Open Access News

News from the open access movement


Thursday, January 24, 2008

Neurocommons OA project one to watch in 2008

Greg Simon, the President of FasterCures, has put together a list of Ten to watch in 2008 --for accelerating medical research and translating research into cures.  Excerpt:

4. Science 2.0. Collaborative science is the name of the game these days, as science gets bigger and more multi-disciplinary and the data available for research grows explosively. The technological opportunity presented by the Semantic Web for networking data and researchers will be transformative. Watch the Neurocommons Project, a demonstration of the power of the Semantic Web approach based on open access information....

Update. Also see the response from Science Commons, which launched the Neurocommons project:

One of the most important reasons Science Commons exists is to help people find cures for disease faster. So we are delighted and honored to have made the FasterCures list of Ten to Watch in 2008 — recognizing “the top ten organizations, people, and ideas that are changing the face of biomedical research in 2008.” ...

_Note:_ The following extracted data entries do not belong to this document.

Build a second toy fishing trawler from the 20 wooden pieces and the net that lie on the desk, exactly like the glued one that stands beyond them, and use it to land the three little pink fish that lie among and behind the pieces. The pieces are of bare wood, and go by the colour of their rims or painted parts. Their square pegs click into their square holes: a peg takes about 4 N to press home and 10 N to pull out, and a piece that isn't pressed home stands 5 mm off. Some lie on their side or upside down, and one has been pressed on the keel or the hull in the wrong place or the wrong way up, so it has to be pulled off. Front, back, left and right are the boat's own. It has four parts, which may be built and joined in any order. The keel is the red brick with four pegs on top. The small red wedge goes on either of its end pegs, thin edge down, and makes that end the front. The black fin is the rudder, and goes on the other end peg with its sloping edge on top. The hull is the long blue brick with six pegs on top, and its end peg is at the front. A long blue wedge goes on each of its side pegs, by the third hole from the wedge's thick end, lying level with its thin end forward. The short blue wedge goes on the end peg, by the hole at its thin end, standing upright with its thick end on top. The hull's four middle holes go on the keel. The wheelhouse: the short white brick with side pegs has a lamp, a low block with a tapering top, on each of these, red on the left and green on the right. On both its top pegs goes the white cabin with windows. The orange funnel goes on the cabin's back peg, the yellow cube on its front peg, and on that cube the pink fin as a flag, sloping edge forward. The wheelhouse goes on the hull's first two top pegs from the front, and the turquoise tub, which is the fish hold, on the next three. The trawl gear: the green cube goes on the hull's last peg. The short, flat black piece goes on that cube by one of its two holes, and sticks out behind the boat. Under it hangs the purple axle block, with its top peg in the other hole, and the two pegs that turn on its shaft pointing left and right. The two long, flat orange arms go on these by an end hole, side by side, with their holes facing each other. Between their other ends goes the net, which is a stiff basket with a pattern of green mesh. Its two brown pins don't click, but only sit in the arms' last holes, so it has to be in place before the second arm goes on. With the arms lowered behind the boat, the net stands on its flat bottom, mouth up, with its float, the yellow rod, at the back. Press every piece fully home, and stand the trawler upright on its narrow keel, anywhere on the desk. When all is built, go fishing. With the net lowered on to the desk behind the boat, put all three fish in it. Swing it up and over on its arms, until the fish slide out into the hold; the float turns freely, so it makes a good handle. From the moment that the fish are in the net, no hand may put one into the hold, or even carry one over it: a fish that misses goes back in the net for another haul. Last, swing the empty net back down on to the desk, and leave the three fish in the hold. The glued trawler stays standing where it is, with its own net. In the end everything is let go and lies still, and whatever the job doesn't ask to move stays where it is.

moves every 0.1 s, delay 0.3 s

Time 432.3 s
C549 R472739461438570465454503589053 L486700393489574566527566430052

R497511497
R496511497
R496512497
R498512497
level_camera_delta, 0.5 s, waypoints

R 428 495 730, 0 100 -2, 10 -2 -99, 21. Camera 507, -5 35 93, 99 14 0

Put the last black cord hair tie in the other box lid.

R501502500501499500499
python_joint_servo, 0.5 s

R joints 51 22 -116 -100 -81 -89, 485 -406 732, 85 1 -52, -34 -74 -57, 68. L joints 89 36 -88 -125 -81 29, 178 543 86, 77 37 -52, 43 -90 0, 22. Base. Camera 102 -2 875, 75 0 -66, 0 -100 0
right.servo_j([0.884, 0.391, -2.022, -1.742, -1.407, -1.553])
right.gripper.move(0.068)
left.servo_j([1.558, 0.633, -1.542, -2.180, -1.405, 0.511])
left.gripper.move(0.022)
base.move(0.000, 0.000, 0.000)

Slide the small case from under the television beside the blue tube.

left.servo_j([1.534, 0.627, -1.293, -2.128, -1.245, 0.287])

In the simplest terms, [“Semantic Web” approach used at Neurocommons is] a way to mark research data so computers can help us make sense of it. The driving concept is that collaboration in science needs to make a shift from human-mediated to computer-mediated, from single-database access to data integration, from reading papers by people to reading papers with machines, and so on.

As part of the Neurocommons Project, we mark research that’s free to use — open access information — using the Semantic Web RDF language. This means that computers — not people — can sort through the data, giving researchers the ability to swiftly process much larger data sets. And that means that the research won’t simply be more accessible, it will also be easier to use — leading, we hope, to more (and faster) breakthroughs that benefit everyone.